An NTP-driven mechanism for the nucleotide addition cycle of Escherichia coli RNA polymerase during transcription.

机构信息

Department of Biochemistry and Molecular Biology, Brody School of Medicine, East Carolina University, Greenville, North Carolina, United States of America.

出版信息

PLoS One. 2022 Oct 25;17(10):e0273746. doi: 10.1371/journal.pone.0273746. eCollection 2022.
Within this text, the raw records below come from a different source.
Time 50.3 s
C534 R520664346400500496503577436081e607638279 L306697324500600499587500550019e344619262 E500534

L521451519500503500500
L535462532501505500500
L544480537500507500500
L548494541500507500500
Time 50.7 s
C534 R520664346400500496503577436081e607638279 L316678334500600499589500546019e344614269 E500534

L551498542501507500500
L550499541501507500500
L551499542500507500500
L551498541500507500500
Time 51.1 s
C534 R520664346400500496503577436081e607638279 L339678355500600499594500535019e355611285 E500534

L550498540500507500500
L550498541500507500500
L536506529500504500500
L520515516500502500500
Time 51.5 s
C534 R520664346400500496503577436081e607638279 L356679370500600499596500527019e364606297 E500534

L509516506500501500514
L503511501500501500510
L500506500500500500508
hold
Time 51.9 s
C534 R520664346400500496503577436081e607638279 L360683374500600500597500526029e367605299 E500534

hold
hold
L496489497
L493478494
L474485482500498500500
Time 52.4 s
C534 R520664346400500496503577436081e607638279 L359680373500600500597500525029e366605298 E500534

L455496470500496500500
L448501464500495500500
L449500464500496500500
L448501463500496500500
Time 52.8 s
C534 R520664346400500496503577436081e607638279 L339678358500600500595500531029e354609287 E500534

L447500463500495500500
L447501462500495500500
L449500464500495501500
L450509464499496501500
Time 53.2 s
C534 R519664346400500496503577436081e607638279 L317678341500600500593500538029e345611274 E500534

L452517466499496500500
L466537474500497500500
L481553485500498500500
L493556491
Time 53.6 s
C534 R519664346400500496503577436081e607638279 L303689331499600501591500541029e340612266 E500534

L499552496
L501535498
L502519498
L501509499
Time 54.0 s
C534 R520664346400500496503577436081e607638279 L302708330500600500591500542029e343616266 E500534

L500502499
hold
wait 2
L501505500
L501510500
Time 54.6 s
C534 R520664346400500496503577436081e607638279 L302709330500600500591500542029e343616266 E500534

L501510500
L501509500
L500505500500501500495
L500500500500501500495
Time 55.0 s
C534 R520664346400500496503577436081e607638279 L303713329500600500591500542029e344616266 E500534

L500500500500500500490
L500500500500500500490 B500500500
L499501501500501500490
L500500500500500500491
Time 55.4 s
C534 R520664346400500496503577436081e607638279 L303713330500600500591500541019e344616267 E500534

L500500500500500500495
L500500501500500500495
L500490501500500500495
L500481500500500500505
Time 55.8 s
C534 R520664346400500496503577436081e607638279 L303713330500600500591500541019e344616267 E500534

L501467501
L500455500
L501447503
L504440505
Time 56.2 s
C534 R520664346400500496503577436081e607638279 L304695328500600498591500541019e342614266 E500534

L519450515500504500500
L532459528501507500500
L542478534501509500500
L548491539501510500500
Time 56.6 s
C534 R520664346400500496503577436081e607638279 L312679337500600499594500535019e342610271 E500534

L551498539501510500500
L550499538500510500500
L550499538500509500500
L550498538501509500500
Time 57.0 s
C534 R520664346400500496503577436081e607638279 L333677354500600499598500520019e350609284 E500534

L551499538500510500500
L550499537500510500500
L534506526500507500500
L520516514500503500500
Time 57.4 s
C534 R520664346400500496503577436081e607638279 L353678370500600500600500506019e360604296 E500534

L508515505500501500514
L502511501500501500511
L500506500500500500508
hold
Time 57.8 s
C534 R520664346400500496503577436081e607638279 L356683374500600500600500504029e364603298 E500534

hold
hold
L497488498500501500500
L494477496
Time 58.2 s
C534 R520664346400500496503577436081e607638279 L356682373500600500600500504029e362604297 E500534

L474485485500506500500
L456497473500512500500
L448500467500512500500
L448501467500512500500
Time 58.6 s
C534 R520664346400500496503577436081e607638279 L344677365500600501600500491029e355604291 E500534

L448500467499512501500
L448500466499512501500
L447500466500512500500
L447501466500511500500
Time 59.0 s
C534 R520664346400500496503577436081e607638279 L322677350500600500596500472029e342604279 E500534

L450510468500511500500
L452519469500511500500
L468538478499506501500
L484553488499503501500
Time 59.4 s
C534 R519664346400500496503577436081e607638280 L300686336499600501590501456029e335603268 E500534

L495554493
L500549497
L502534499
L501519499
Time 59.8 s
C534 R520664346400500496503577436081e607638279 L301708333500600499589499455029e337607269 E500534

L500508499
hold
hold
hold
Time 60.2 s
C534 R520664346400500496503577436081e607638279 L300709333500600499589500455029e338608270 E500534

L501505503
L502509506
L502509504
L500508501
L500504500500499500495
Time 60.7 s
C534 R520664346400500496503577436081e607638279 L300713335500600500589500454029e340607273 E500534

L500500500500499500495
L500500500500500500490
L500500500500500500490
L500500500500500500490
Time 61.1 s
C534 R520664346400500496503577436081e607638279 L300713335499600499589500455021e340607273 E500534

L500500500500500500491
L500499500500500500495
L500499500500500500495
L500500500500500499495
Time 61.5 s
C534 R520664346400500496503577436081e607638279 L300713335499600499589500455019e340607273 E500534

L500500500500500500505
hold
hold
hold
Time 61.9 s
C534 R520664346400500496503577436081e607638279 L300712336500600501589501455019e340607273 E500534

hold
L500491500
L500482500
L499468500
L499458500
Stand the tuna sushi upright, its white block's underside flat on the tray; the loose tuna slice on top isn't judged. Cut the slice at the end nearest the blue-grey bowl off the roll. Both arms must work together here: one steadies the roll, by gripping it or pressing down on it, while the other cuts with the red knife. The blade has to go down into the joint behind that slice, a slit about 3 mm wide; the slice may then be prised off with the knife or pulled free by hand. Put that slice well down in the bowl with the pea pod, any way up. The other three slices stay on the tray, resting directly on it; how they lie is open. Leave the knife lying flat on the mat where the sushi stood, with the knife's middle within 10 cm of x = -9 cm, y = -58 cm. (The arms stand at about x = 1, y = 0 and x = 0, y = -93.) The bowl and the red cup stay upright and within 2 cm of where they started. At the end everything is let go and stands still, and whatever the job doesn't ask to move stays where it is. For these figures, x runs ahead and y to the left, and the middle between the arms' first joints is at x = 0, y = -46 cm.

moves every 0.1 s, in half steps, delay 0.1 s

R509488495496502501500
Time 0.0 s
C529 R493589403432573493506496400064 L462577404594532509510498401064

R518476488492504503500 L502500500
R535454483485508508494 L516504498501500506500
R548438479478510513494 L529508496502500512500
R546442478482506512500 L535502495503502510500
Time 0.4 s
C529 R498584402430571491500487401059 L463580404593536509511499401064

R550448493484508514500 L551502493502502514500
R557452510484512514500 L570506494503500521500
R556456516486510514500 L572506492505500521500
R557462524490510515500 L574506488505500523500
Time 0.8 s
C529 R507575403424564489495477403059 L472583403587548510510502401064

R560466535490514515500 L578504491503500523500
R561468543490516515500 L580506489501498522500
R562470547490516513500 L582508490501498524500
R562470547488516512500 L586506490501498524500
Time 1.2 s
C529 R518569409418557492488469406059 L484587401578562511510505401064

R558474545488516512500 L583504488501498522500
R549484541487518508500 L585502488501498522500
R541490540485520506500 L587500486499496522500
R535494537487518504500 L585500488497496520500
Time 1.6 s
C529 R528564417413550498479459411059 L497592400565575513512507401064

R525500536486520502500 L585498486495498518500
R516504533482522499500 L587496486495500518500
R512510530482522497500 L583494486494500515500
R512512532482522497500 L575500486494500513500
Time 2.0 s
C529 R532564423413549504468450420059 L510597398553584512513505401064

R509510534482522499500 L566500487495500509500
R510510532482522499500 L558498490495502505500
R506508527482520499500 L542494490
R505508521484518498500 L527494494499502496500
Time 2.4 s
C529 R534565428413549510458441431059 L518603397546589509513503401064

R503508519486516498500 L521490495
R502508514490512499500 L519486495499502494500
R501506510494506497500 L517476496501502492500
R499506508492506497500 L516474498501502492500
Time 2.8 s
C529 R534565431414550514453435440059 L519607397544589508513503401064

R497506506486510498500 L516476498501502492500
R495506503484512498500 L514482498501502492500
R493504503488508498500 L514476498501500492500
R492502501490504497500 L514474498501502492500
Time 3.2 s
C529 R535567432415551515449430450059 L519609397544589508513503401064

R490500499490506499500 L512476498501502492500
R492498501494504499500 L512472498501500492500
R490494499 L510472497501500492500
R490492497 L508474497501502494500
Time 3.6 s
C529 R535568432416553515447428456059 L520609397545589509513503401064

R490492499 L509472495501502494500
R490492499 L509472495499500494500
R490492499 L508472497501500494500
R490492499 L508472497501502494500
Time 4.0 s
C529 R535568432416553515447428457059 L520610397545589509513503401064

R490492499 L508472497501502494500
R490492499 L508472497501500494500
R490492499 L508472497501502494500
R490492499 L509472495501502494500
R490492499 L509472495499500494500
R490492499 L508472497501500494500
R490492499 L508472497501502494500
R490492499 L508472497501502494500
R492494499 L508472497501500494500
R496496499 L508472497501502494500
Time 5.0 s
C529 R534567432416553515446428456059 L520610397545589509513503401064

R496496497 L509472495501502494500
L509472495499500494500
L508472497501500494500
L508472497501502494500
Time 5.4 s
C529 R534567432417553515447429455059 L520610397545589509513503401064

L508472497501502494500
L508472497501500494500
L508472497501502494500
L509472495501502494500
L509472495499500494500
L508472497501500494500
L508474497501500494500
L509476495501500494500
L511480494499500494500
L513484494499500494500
DOI:10.1371/journal.pone.0273746
PMID:36282801
原文链接:https://pmc.ncbi.nlm.nih.gov/articles/PMC9595533/
Abstract

The elementary steps of transcription as catalyzed by E. coli RNA polymerase during one and two rounds of the nucleotide addition cycle (NAC) were resolved in rapid kinetic studies. Modelling of stopped-flow kinetic data of pyrophosphate release in a coupled enzyme assay during one round of the NAC indicates that the rate of pyrophosphate release is significantly less than that for nucleotide incorporation. Upon modelling of the stopped-flow kinetic data for pyrophosphate release during two rounds of the NAC, it was observed that the presence of the next nucleotide for incorporation increases the rate of release of the first pyrophosphate equivalent; incorrect nucleotides for incorporation had no effect on the rate of pyrophosphate release. Although the next nucleotide for incorporation increases the rate of pyrophosphate release, it is still significantly less than the rate of incorporation of the first nucleotide. The results from the stopped-flow kinetic studies were confirmed by using quench-flow followed by thin-layer chromatography (QF-TLC) with only the first nucleotide for incorporation labeled on the gamma phosphate with 32P to monitor pyrophosphate release. Collectively, the results are consistent with an NTP-driven model for the NAC in which the binding of the next cognate nucleotide for incorporation causes a synergistic conformational change in the enzyme that triggers the more rapid release of pyrophosphate, translocation of the enzyme along the DNA template strand and nucleotide incorporation.

摘要

在快速动力学研究中,解析了大肠杆菌 RNA 聚合酶在核苷酸添加循环 (NAC) 的一轮和两轮中催化转录的基本步骤。对 NAC 一轮中焦磷酸释放的偶联酶测定的停流动力学数据进行建模表明,焦磷酸释放的速率明显低于核苷酸掺入的速率。对 NAC 两轮中焦磷酸释放的停流动力学数据进行建模后,观察到下一个用于掺入的核苷酸的存在增加了第一个焦磷酸当量的释放速率;错误掺入的核苷酸对焦磷酸释放速率没有影响。尽管下一个用于掺入的核苷酸增加了焦磷酸释放的速率,但它仍然明显低于第一个核苷酸掺入的速率。停流动力学研究的结果通过使用仅标记在 γ 磷酸上的第一个掺入核苷酸的 32P 的快速淬火流动 followed by thin-layer chromatography (QF-TLC) 得到了证实,以监测焦磷酸的释放。总的来说,这些结果与 NAC 的 NTP 驱动模型一致,其中下一个用于掺入的互补核苷酸的结合导致酶的协同构象变化,从而引发更快速的焦磷酸释放、酶沿着 DNA 模板链的转位和核苷酸掺入。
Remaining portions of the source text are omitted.